- Origin: East London, England
- Genres: Pop, electropop, bassline
- Years active: 2008–present
- Label: 2NV Records
- Members: Aisha Stuart Louise Bagan
- Website: http://www.myspace.com/officialaddictive

= Addictive (English duo) =

English musical duo

Addictive are an English musical duo based in East London, signed to 2NV Records, and consists of members Louise Bagan and Aisha Stuart. Both of them had plenty of singing experience, honing their skills in gospel choirs and talent shows.

==Music career==
Both members have collaborated with several hit-making songwriters and record producers including Gordon Chambers, 88-Keys and Andy Chatterley. The duo's first single was the club anthem "Gonna Be Mine" featuring T2. It was the number 1 MTV Base video for three consecutive weeks, the number 1 MTV Dance video for two weeks, and reached number 3 on the BBC Radio 1 Dance Chart. The single had minor chart success on the UK Singles Chart, peaking at number 47.

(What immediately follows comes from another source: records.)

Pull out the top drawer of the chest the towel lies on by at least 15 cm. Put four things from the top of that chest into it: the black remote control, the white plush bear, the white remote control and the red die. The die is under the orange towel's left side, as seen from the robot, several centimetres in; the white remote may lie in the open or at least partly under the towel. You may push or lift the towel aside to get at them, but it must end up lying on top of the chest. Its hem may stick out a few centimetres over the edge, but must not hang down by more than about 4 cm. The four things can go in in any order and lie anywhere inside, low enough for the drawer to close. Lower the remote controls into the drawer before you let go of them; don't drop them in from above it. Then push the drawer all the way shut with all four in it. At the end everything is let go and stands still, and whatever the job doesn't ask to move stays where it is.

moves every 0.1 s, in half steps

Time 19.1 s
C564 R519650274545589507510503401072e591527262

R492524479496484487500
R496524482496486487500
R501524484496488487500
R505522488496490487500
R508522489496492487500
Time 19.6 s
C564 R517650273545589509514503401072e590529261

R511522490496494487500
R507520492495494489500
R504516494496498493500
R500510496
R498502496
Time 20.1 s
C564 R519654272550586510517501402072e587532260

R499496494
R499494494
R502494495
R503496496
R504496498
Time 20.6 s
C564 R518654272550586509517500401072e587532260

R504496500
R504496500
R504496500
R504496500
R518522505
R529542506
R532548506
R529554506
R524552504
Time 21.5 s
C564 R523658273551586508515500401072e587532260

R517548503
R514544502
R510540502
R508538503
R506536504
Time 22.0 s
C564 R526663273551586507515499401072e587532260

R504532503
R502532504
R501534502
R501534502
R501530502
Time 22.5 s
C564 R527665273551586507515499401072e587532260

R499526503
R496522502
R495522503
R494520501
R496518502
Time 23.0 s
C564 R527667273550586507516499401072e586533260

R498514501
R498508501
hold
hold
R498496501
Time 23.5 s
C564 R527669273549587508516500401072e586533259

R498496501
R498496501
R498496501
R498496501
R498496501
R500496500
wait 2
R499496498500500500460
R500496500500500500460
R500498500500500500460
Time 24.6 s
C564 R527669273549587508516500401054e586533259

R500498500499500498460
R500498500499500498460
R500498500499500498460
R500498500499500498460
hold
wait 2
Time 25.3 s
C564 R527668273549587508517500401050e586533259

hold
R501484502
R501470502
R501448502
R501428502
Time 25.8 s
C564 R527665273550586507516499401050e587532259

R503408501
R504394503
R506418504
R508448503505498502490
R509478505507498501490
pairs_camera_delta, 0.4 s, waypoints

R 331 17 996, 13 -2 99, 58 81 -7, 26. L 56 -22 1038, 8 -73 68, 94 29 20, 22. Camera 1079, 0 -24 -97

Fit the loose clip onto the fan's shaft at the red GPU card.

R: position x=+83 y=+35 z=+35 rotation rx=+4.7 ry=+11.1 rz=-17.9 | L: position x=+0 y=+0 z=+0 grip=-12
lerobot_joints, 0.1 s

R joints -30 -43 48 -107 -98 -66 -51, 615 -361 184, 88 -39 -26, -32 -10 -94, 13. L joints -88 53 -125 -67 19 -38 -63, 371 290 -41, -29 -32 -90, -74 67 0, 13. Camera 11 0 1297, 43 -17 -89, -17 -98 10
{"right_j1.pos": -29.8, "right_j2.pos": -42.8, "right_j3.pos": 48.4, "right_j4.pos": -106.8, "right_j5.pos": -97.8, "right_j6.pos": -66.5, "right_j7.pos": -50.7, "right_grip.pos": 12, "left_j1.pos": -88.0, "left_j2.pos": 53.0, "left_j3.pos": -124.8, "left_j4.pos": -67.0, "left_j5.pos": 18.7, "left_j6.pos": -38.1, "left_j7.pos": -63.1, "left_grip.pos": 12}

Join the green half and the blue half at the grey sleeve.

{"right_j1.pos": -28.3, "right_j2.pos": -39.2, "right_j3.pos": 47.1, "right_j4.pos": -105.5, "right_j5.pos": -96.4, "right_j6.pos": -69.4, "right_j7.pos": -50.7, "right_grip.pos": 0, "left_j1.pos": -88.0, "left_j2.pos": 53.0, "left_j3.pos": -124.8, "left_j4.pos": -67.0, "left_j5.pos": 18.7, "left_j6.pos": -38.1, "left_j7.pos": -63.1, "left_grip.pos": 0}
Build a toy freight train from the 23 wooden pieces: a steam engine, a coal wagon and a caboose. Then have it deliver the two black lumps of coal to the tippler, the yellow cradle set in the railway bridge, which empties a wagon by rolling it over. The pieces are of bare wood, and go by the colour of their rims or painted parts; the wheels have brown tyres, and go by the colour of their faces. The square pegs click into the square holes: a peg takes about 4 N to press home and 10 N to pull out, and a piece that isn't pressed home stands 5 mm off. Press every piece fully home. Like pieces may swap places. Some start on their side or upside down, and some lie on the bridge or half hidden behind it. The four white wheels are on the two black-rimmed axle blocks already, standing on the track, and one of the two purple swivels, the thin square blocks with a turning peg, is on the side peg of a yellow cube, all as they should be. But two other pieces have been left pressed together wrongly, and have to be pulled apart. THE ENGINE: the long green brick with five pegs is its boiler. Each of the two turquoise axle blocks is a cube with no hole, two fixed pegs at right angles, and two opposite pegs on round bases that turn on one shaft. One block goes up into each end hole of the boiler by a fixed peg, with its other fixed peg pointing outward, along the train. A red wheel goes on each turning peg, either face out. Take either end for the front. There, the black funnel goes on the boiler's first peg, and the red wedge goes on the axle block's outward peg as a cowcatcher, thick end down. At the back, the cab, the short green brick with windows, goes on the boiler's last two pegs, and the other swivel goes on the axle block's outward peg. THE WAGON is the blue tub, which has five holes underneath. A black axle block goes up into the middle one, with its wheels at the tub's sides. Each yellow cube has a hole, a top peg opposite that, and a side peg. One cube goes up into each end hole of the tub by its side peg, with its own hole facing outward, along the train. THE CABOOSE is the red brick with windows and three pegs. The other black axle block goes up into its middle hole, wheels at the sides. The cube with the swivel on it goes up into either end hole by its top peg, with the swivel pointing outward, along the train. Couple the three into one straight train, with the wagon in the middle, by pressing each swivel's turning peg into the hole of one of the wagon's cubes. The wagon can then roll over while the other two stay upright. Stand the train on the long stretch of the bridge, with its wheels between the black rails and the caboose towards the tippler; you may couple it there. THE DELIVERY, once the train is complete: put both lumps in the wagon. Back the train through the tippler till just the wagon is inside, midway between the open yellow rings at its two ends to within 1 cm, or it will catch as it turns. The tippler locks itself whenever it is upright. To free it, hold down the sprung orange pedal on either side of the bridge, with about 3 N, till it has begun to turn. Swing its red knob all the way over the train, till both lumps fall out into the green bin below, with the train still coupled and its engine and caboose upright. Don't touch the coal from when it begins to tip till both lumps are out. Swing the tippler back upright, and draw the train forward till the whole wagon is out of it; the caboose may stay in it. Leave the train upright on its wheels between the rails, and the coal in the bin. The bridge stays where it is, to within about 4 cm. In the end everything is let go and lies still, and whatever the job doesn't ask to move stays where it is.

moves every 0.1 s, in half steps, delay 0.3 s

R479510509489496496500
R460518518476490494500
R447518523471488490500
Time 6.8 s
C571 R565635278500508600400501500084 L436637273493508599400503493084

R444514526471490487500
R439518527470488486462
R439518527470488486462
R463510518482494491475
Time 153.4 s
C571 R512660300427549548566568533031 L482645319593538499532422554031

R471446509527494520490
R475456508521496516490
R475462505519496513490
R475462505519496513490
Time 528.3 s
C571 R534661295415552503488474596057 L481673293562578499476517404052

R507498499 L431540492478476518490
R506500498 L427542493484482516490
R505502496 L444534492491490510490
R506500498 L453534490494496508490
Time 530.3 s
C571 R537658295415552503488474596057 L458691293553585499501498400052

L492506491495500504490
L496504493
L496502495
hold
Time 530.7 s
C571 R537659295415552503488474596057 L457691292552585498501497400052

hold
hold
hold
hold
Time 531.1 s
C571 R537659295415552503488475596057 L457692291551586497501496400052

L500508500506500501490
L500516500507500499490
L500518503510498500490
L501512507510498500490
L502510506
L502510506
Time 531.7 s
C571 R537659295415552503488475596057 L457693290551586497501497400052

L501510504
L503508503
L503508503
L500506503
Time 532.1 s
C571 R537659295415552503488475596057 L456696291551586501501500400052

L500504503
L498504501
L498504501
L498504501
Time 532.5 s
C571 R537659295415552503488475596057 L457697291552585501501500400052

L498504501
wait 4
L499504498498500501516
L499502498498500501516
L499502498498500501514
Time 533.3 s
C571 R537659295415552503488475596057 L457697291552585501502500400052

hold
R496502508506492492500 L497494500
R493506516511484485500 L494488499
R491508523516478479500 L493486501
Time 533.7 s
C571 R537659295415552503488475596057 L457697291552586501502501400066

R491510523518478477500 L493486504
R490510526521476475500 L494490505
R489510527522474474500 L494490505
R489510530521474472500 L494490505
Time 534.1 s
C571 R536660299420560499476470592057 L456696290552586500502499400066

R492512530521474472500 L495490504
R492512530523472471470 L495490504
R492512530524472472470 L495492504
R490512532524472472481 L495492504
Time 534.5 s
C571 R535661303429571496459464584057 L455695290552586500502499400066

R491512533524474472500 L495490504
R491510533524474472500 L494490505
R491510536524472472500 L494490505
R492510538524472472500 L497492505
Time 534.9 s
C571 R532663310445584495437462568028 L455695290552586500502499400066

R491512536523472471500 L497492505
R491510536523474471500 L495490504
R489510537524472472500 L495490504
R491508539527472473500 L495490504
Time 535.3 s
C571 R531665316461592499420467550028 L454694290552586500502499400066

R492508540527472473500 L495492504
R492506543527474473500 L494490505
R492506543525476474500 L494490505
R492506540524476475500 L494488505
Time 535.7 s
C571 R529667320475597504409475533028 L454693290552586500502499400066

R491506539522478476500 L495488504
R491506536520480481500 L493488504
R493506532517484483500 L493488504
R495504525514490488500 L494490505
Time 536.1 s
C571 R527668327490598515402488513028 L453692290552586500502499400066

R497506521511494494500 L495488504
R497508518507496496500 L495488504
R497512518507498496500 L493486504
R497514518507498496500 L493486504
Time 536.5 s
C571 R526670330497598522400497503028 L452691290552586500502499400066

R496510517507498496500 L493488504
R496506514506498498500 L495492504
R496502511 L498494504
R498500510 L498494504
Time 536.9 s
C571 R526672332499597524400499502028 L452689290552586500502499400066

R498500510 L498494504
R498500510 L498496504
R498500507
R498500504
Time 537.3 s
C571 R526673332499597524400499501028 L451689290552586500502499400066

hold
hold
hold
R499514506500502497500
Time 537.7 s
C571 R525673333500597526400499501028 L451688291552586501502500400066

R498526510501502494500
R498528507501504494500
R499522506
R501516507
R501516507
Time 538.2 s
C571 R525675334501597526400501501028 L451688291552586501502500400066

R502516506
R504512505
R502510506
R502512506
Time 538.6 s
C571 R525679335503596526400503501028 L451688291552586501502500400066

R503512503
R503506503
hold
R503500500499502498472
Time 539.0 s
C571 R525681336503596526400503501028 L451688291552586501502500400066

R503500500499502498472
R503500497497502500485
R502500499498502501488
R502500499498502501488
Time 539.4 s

The duo's next single, "Domino Effect" was recorded and mixed by Simon Gogerly, and the accompanying video was directed by Andy Hylton. The track was released on 19 October 2009.

"Domino Effect" was rated ‘Single of the Week’ by Now magazine, and was awarded 4/5 stars by Heat magazine and 5/5 stars by DJ magazine.

In 2010, they released the mixtape They Wonna Wife Me and released the single "Bad Girl" on 24 October 2010. The single was championed by celebrity blogger Perez Hilton.